Anvisa e CRF criticam ação

De acordo com a assessoria de imprensa da Anvisa, o órgão também defende a necessidade de contenção da venda indiscriminada de antibióticos

iG Minas Gerais | Litza Mattos |

“Absurda” e “um retrocesso” foram as palavras usadas pela assessora técnica do Conselho Regional de Farmácia de Minas Gerais (CRF-MG), Danyella Domingues, para classificar a ação civil pública do MPF.  

Segundo Danyella, todos os argumentos utilizados pelo procurador são facilmente passíveis de contestação e colocam em risco a saúde da população.

Um deles é sobre a automedicação. “Estudos recentes mostram que a automedicação é mais frequente entre as classes altas do que entre as baixas. Esse é um hábito relacionado à autonomia do paciente. Falar que é decorrência de uma deficiência do sistema público é uma avaliação superficial. Ter um órgão público defendendo isso é pior ainda”, afirma.
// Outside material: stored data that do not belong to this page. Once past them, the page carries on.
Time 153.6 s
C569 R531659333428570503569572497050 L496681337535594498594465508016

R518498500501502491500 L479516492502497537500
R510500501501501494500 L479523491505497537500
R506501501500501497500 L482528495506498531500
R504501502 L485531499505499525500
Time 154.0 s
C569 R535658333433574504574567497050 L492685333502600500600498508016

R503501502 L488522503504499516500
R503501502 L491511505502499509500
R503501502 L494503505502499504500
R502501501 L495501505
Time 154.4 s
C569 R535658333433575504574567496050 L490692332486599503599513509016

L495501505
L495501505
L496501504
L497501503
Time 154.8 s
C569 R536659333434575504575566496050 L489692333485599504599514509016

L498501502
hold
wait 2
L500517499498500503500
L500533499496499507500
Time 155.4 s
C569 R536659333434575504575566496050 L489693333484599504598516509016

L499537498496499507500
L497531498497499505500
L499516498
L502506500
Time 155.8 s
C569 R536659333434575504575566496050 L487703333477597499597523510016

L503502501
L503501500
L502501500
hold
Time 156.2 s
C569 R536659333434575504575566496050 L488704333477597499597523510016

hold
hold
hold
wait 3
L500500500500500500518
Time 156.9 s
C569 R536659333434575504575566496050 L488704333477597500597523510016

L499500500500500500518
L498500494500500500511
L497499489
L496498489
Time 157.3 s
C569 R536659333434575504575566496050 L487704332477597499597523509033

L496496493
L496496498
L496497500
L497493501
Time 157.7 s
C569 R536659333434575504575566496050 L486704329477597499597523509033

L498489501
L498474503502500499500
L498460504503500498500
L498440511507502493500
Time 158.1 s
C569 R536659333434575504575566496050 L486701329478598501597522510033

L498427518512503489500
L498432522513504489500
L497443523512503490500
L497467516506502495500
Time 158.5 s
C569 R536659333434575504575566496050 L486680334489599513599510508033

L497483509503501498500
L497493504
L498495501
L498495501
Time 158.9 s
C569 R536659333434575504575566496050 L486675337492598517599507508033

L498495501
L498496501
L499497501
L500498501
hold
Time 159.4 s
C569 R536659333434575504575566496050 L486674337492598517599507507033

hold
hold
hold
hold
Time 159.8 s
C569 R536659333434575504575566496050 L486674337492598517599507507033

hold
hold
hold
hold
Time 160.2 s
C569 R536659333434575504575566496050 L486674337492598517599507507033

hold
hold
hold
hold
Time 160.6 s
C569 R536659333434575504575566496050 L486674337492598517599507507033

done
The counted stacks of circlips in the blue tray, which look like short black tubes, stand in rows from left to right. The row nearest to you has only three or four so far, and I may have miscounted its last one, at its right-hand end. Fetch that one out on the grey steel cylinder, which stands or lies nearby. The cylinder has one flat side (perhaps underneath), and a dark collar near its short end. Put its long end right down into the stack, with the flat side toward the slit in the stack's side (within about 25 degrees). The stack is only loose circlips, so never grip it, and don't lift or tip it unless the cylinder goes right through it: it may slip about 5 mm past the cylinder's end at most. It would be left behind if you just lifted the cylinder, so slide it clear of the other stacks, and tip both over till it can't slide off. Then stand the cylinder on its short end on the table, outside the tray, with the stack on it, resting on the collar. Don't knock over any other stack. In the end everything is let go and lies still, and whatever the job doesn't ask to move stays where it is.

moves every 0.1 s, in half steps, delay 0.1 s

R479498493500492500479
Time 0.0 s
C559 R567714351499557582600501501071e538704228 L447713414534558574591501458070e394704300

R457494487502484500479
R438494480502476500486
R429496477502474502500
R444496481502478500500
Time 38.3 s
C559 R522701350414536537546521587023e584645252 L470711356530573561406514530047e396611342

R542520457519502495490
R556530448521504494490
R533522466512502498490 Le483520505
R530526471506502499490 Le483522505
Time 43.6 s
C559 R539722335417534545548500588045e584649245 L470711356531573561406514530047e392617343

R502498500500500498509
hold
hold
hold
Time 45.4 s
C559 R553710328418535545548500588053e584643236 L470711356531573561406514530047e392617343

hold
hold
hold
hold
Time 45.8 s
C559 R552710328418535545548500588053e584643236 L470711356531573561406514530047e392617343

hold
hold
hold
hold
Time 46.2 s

De acordo com a assessoria de imprensa da Anvisa, o órgão também defende a necessidade de contenção da venda indiscriminada de antibióticos. “Essa ação não quer dizer nada por enquanto, mas, se a decisão for favorável, vamos ver que medidas vamos tomar. Hoje a nossa posição é pela venda só com receita”, disse.

A agência acrescentou ainda que não existe nenhum dado de superbactéria nacional. “Não tem nenhum meio científico que comprove que as bactérias são todas de ambiente hospitalar”.